Back in June, the Burlington City Council approved the creation of a community task force to offer oversight of the Burlington Police. That group is reviewing BPD policies on use of force, among other things.
Two of the task force’s members told the Burlington Police Commission Tuesday night that the group is much of the way through its work to create use-of-force recommendations.
The police commission meeting comes just after VTDigger released June 2017 body cam footage from Roosevelt Park.
“That video shows a bunch of kids in the park that were on the verge of a violent fight and officers stopping that fight from happening,” BPD Chief Brandon del Pozo said.
One portion appears to show Officer Cory Campbell threatening to pepper-spray at least one of the young people.
“Back up; you’re going to get sprayed,” a voice coming from out of the frame believed to be Campbell’s says. “Back up!”
“I’m backing up,” the person being spoken to says.
“It’s his phone, though,” an unidentified third person says.
“I understand, but it’s not worth fighting for right now,” the voice believed to be Campbell’s says.
Another portion appears to show Officer Oren Byrne ordering another teen to turn around or else he’d get sprayed…with an obscenity included in the order. Three teens are eventually shown being arrested for disorderly conduct.

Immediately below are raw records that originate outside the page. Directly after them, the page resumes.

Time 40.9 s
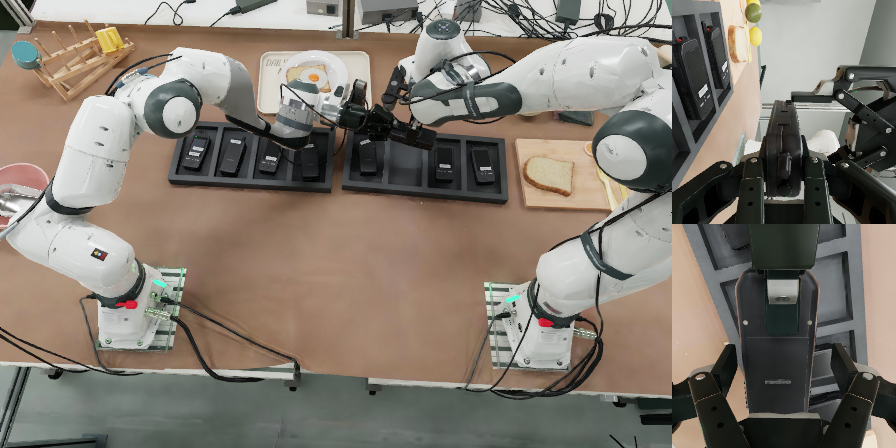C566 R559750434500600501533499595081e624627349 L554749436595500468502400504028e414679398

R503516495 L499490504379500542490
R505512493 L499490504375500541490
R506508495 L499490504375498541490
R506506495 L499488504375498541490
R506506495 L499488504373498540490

“There’s no getting around what, in fact, happened,” Chief del Pozo said. “Body cam captures that. We see in the video at Roosevelt Park, for example, Cory Campbell again trying to break up a fight, saying, ‘guys, just go home; it’s not worth fighting for’, and I think that’s good police work.”
The BPD denied a request from Burlington resident Reed Doyle to view the video, then told him it would charge him hundreds of dollars to redact the video before he could view it. Doyle, and the Vermont ACLU, sued the department and won.
Vermont ACLU staff attorney Jay Diaz says in part, “This video is yet another example of law enforcement overreacting to Black and brown children engaging in common childhood behavior. …Burlington has taken some positive steps to prevent incidents like this from happening, but we hope to see more substantive training of Vermont police to eliminate biased outcomes and better ensure de-escalation is the rule and not the exception.”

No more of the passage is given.